Branch: refs/heads/main
Home: https://github.com/WebKit/WebKit
Commit: 1e34af6e2696cfee789e5dfc6322e10a30718b53
https://github.com/WebKit/WebKit/commit/1e34af6e2696cfee789e5dfc6322e10a30718b53
Author: Marcus Plutowski <[email protected]>
Date: 2025-12-15 (Mon, 15 Dec 2025)
Changed paths:
M Source/bmalloc/CMakeLists.txt
M Source/bmalloc/bmalloc.xcodeproj/project.pbxproj
M Source/bmalloc/libpas/libpas.xcodeproj/project.pbxproj
M Source/bmalloc/libpas/src/libpas/pas_allocation_mode.h
M Source/bmalloc/libpas/src/libpas/pas_bitfit_page_inlines.h
M Source/bmalloc/libpas/src/libpas/pas_config.h
M Source/bmalloc/libpas/src/libpas/pas_local_allocator_inlines.h
A Source/bmalloc/libpas/src/libpas/pas_stats.c
A Source/bmalloc/libpas/src/libpas/pas_stats.h
M Source/bmalloc/libpas/src/libpas/pas_try_allocate_common.h
M Source/bmalloc/libpas/src/libpas/pas_utils.h
Log Message:
-----------
[libpas] Introduce stat-counter system for libpas
https://bugs.webkit.org/show_bug.cgi?id=299311
rdar://160953463
Reviewed by Dan Hecht.
This patch adds a new stat-counter system to libpas, with the intention
of tracking allocator-internal statistics and performance data.
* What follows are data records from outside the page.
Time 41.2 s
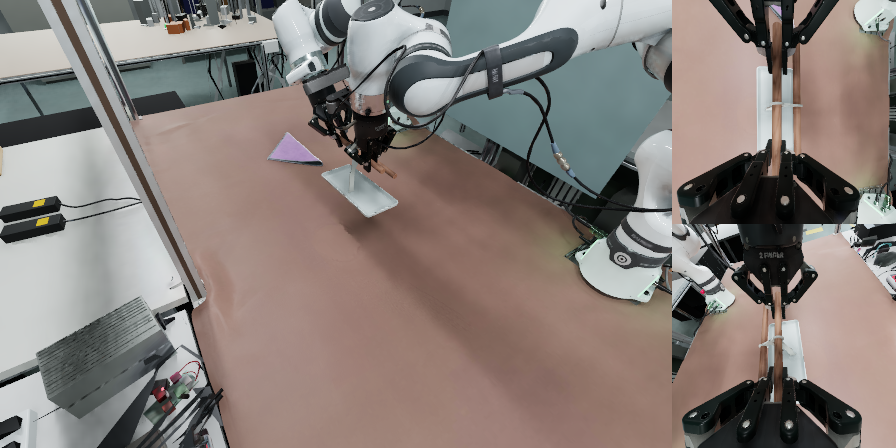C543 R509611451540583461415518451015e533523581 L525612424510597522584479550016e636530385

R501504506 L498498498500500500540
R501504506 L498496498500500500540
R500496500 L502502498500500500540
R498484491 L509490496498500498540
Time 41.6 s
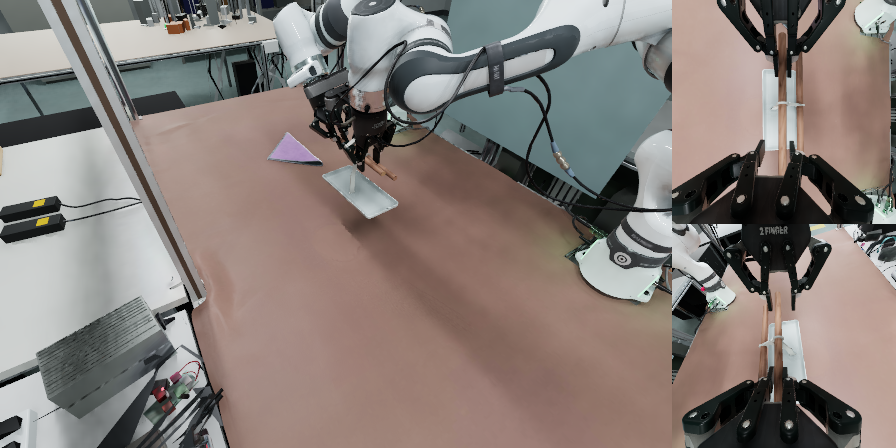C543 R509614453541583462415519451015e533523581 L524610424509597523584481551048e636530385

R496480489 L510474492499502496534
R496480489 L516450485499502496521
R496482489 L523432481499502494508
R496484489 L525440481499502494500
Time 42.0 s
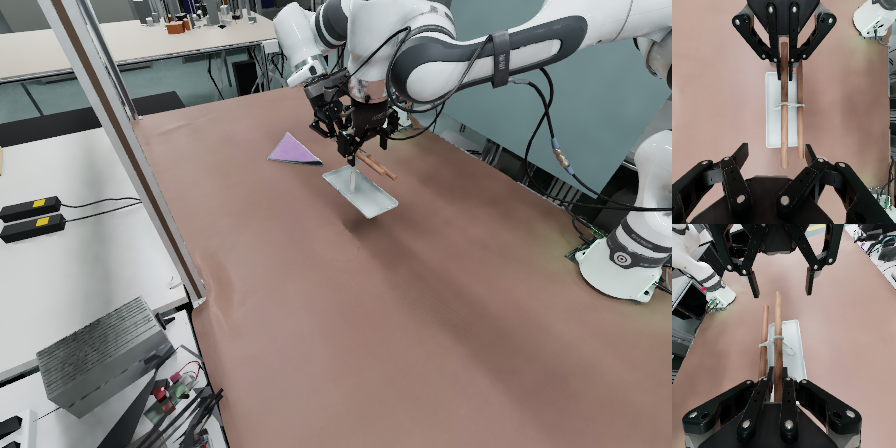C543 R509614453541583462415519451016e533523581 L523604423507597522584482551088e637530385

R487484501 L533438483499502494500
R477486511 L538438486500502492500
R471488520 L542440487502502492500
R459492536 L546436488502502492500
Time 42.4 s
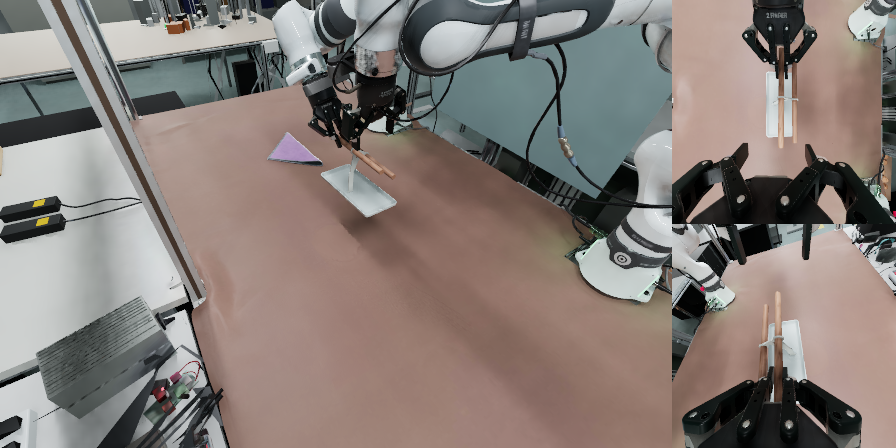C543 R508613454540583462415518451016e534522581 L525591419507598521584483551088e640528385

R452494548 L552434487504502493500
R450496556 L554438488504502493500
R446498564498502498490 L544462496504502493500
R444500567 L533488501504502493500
A
motivating example is to measure how many allocations are made per
size-class for the purposes of better tuning libpas' configuration
parameters-- we've done this in the past, but it's always been ad-hoc
and thus inefficient / less trustworthy than a built-in and maintained
system would be.
By default, these are compiled out of the build, and even when built in
they include a runtime configuration option (PAS_STATS_ENABLE) which can
be set to turn some/all stat-counters on,
e.g. `PAS_STATS_ENABLE=counter_a,counter_b`, or `PAS_STATS_ENABLE=1` to
turn on all available stat counters.
By default, stats are logged to stdout (as json blobs), but setting
`PAS_STATS_LOG_FILE` will instead log them out to the specified file.
Since not all environments in which libpas runs have a clean 'exit' hook
(e.g. Safari tends to call terminate() in order to ensure it exits
quickly) this system instead logs all counters periodically based on
the total number of stat-count-events which have taken place across all
threads. I tried doing this in the scavenger but that doesn't work very
well since the scavenger runs infrequently enough that we end up
missing a lot of counter events near the end of a test.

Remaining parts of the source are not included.